In Chapters 16 and 17 you learned about different ways of adding metadata to documents. One of the features was social tagging. Whether it is on pages, documents, or entire sites, tags are a help to Search. Search looks at these social tags and gives increased weight to tags, especially if the same content is tagged repeatedly with the same tag. Once again, Search knows your users matter and it updates its indexes to reflect their activities.

Refiners

When you do a search, notice the list of properties on the left-hand side of the page, as shown in Figure 14-14. These are called refiners. For example, you can click on Word under Result Type and your search results will be narrowed down to only include Word documents. You could then click on a specific author to further refine your results. This list of refiners is built from the first 50 search results, meaning it is not all inclusive if you have a large set of results. A small note if you were using FAST Search — the refinement panel is based on all the search results, not just the top 50.

Search Alerts and RSS Feeds

Sometimes you might need to do the same search repeatedly. And while the search page is pretty cool and you enjoy checking it every day, repeating a search may not be the best use of your time. A better option would be to click the search alert icon (labeled 1 in Figure 14-15) to get search alerts. This way, every time the search results are updated for your query, SharePoint will send you an e-mail. You could also use the RSS Feed icon (labeled 2 in the figure) to subscribe to an RSS feed of your search results.

Windows 7 Desktop Search Add-on

If you perform your search from a Windows 7 machine you will see the Desktop Search icon (labeled 3 in Figure 14-15). Clicking this icon will add a search connector to your Windows 7 desktop Search. With this connector you can search your SharePoint site right from your Windows machine. (You will see your SharePoint site in Explorer under Favorites.)

View in Browser

If you have the Office Web Applications installed (see Chapter 19), the View in Browser link will appear, giving your users the option to quickly view the document in the browser without having to download it. Functionality previously only available with third-party hardware now just works out of the box with no effort on your part.

Query Federation

Query federation enables you to add search results from any OpenSearch-compliant search engine to your SharePoint site. These results appear in a separate Web Part on the right-hand side of the screen and are not intermixed with your SharePoint results. Also, this Web Part is asynchronous by default, which means it will load independently of the rest of the page, so you aren’t waiting on it to get your SharePoint results.
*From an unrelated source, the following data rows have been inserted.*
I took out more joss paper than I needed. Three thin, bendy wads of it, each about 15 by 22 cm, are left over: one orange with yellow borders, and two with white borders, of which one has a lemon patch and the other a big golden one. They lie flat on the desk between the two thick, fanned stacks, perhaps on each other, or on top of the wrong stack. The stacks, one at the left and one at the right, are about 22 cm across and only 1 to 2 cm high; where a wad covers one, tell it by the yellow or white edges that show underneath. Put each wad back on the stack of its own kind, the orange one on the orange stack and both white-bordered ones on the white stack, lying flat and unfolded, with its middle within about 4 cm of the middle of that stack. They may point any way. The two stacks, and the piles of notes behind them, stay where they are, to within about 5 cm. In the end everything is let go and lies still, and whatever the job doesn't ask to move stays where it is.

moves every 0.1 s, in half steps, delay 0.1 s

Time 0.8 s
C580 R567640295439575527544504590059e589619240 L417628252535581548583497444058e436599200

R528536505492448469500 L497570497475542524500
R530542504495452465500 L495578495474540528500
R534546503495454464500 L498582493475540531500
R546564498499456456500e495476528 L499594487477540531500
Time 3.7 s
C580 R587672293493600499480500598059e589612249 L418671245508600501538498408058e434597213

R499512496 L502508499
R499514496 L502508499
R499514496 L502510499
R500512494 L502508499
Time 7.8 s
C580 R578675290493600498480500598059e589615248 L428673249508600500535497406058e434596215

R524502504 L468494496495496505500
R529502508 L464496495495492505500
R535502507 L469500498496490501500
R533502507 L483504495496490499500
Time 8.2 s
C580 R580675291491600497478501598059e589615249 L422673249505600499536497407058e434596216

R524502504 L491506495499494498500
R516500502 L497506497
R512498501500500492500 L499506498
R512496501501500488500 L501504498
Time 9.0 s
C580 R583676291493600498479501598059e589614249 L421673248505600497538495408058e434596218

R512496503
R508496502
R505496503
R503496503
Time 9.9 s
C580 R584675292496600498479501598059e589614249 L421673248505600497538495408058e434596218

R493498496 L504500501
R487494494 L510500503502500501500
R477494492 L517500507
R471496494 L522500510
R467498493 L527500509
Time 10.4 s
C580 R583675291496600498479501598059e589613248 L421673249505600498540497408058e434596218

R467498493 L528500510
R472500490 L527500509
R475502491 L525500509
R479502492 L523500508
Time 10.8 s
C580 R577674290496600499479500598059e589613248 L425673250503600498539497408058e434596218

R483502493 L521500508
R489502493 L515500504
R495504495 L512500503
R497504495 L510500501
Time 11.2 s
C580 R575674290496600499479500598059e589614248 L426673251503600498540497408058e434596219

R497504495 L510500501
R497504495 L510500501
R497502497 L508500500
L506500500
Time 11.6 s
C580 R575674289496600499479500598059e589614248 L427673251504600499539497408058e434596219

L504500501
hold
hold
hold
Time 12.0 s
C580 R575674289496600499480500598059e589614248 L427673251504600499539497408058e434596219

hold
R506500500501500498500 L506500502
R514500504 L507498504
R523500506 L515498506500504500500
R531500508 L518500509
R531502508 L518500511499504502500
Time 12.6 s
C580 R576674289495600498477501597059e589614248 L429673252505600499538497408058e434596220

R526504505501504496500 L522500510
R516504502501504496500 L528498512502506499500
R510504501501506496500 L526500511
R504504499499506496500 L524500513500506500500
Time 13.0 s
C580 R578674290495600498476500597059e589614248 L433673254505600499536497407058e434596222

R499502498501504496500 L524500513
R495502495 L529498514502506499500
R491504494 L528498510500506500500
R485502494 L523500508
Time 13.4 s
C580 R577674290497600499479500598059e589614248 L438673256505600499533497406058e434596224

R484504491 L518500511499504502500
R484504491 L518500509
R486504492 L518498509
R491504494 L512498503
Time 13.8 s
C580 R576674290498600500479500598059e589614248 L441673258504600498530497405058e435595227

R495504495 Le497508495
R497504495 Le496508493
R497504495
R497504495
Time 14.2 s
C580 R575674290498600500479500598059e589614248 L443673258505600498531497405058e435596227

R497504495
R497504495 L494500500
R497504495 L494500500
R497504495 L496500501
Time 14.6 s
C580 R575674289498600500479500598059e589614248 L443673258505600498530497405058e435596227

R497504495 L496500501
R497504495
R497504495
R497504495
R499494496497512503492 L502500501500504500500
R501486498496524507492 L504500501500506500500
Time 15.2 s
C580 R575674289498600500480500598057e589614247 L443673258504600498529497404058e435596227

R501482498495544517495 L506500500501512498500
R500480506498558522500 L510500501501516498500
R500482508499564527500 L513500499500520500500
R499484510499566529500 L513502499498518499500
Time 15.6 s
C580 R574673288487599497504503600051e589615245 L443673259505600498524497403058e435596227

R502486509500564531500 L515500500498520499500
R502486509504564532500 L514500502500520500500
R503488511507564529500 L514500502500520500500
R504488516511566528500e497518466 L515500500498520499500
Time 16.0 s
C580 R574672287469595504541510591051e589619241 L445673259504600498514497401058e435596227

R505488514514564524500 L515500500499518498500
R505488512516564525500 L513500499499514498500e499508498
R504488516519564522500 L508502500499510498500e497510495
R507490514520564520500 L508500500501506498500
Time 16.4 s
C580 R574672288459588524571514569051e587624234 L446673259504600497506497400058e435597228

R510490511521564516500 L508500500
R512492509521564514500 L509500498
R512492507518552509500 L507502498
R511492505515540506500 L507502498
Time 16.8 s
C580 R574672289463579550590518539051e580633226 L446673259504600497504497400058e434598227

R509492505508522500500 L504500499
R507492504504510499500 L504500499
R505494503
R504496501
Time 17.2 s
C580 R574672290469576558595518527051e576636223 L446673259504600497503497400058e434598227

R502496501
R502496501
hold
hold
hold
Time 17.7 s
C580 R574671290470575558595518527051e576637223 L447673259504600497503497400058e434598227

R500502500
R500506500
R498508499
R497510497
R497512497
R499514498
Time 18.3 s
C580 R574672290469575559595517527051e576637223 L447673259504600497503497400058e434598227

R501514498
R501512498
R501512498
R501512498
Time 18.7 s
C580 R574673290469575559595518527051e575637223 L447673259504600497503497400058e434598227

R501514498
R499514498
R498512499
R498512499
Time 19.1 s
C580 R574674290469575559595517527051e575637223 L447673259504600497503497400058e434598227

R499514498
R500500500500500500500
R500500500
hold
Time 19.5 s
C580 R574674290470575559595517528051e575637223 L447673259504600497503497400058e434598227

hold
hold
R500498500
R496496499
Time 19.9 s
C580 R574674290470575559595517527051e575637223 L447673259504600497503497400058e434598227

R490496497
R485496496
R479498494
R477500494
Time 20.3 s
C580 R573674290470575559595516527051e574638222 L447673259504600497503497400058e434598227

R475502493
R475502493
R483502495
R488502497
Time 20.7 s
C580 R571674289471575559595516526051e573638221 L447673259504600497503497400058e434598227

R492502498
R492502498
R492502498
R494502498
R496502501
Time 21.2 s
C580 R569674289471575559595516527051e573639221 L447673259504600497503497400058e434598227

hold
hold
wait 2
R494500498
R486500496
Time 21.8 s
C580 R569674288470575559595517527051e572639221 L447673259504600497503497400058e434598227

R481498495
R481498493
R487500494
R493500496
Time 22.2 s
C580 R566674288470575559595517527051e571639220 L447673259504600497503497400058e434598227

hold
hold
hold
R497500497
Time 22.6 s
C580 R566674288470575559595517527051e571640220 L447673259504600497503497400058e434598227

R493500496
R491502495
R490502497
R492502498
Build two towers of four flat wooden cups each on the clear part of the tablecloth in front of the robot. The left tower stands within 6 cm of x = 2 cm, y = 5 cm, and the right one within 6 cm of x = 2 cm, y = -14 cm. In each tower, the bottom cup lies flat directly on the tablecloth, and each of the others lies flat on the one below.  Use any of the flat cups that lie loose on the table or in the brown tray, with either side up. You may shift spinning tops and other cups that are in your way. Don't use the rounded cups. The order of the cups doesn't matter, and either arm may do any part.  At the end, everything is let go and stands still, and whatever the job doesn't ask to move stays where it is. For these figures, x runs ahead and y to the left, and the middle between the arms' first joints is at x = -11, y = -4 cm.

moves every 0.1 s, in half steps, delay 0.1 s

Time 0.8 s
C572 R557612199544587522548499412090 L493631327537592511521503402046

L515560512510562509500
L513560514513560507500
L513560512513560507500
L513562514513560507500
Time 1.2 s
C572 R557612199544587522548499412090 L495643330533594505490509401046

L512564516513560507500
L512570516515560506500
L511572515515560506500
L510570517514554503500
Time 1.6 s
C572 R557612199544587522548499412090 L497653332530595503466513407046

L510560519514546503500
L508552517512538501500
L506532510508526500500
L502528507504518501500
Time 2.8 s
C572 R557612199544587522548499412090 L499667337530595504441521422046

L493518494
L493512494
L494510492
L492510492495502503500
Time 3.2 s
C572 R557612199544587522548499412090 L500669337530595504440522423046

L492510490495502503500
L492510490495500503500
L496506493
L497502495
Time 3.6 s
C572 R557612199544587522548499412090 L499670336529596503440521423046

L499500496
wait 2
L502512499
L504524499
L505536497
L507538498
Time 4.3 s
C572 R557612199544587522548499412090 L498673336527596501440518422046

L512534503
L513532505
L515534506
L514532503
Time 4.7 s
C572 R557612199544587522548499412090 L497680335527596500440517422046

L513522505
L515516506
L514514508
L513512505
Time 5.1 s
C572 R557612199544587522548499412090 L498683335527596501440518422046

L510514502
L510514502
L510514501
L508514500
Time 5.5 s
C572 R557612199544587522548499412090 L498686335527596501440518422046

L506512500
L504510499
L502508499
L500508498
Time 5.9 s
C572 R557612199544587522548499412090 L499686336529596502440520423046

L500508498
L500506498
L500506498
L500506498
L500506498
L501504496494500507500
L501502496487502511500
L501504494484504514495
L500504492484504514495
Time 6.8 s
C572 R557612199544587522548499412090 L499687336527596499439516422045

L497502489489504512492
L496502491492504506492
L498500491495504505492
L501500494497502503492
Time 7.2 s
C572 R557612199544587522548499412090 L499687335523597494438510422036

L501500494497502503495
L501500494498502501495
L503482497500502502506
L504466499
For example, you might set up a special search page for your research group that searches your SharePoint indexes and Bing at the same time, helping the group to discover information quicker and with one search instead of two.

This federation is also very useful in scenarios where a company is geographically dispersed and has multiple SharePoint farms. Often these companies want to have search results from all farms but don’t want the hassle and expense of having SharePoint crawl across the WAN. Instead, they set each farm to crawl itself, and then use Search Federation to display results from both farms on the same page. Remember, though, these are two separate sets of results and will not be combined.

Extensible Web Parts

Extensible Web Parts sounds an awful lot like a developer topic, and for the most part it is, but as a good admin you should be familiar with some of the options.

The first option is done through the browser. By editing the page and then modifying the search results Web Parts, you can introduce custom XSLT to make search prettier. Additionally, you can modify the Config XML to control what properties are returned with the search results.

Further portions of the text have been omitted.